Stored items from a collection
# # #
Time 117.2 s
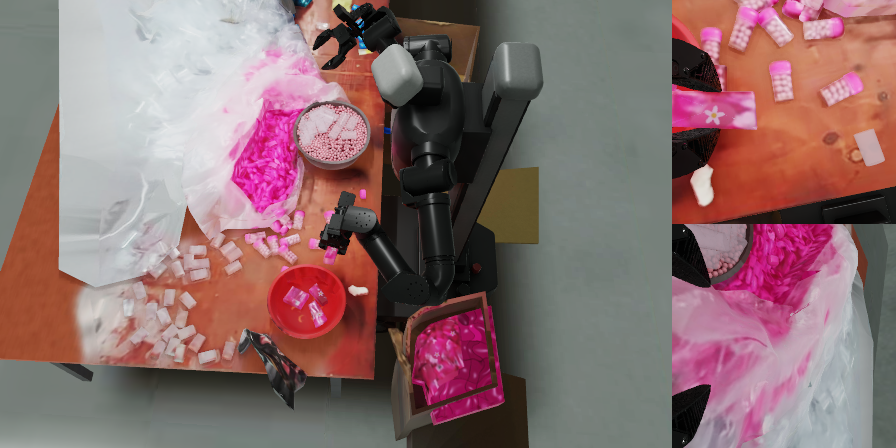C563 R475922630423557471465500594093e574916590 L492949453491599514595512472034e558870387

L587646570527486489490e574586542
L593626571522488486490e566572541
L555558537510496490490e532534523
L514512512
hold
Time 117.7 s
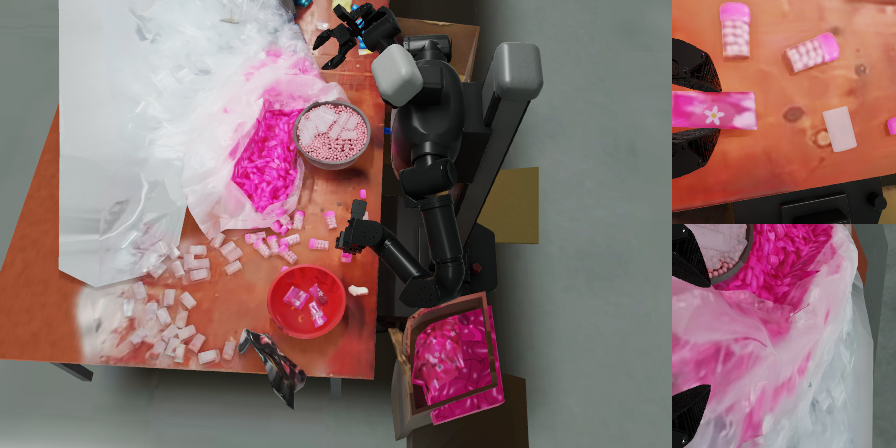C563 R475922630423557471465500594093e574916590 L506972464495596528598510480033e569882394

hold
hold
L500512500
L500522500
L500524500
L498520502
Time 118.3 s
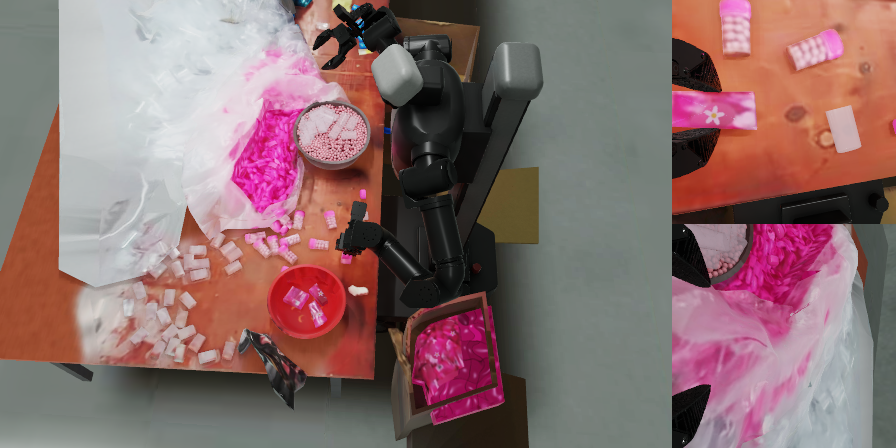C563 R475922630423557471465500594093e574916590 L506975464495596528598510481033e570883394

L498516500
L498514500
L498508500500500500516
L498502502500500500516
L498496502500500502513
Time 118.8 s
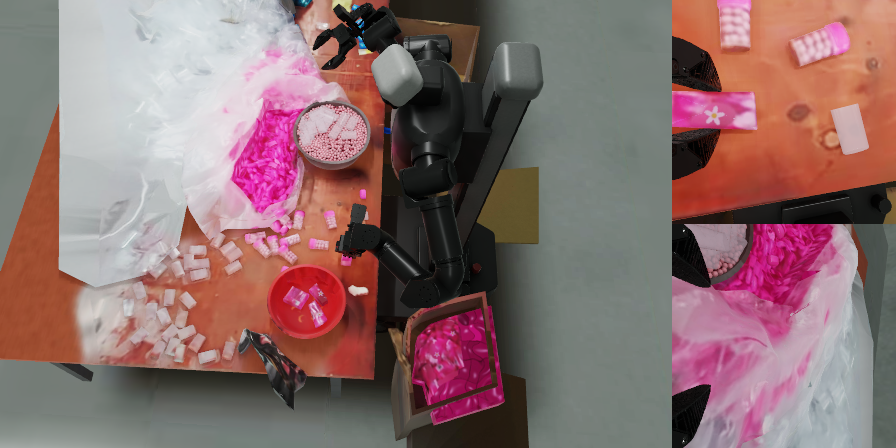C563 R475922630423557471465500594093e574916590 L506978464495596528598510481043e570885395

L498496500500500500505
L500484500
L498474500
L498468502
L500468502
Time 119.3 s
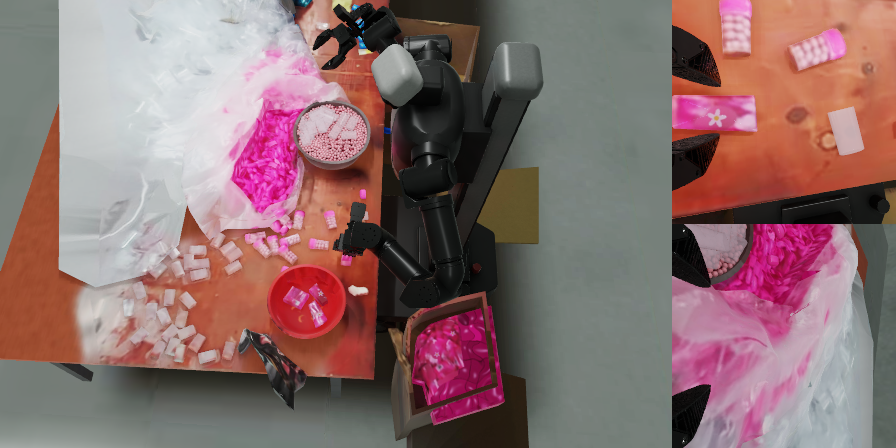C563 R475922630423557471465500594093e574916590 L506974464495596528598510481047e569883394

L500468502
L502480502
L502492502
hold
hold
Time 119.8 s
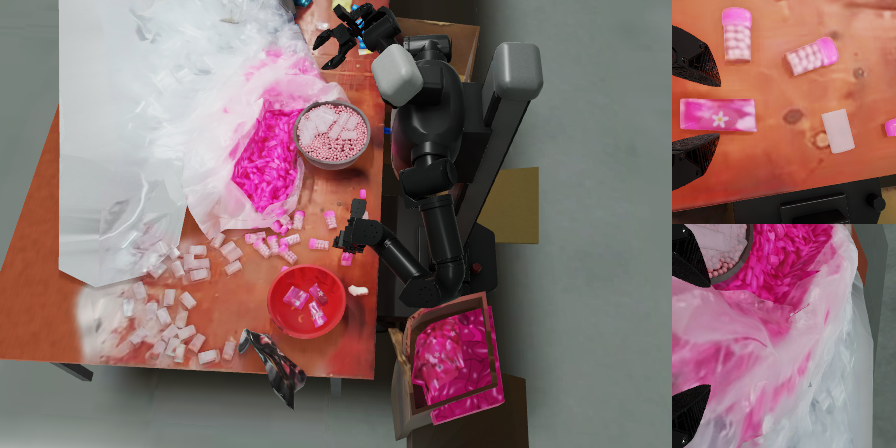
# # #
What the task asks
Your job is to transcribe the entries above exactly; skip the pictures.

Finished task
Time 117.2 s
C563 R475922630423557471465500594093e574916590 L492949453491599514595512472034e558870387

L587646570527486489490e574586542
L593626571522488486490e566572541
L555558537510496490490e532534523
L514512512
hold
Time 117.7 s
C563 R475922630423557471465500594093e574916590 L506972464495596528598510480033e569882394

hold
hold
L500512500
L500522500
L500524500
L498520502
Time 118.3 s
C563 R475922630423557471465500594093e574916590 L506975464495596528598510481033e570883394

L498516500
L498514500
L498508500500500500516
L498502502500500500516
L498496502500500502513
Time 118.8 s
C563 R475922630423557471465500594093e574916590 L506978464495596528598510481043e570885395

L498496500500500500505
L500484500
L498474500
L498468502
L500468502
Time 119.3 s
C563 R475922630423557471465500594093e574916590 L506974464495596528598510481047e569883394

L500468502
L502480502
L502492502
hold
hold
Time 119.8 s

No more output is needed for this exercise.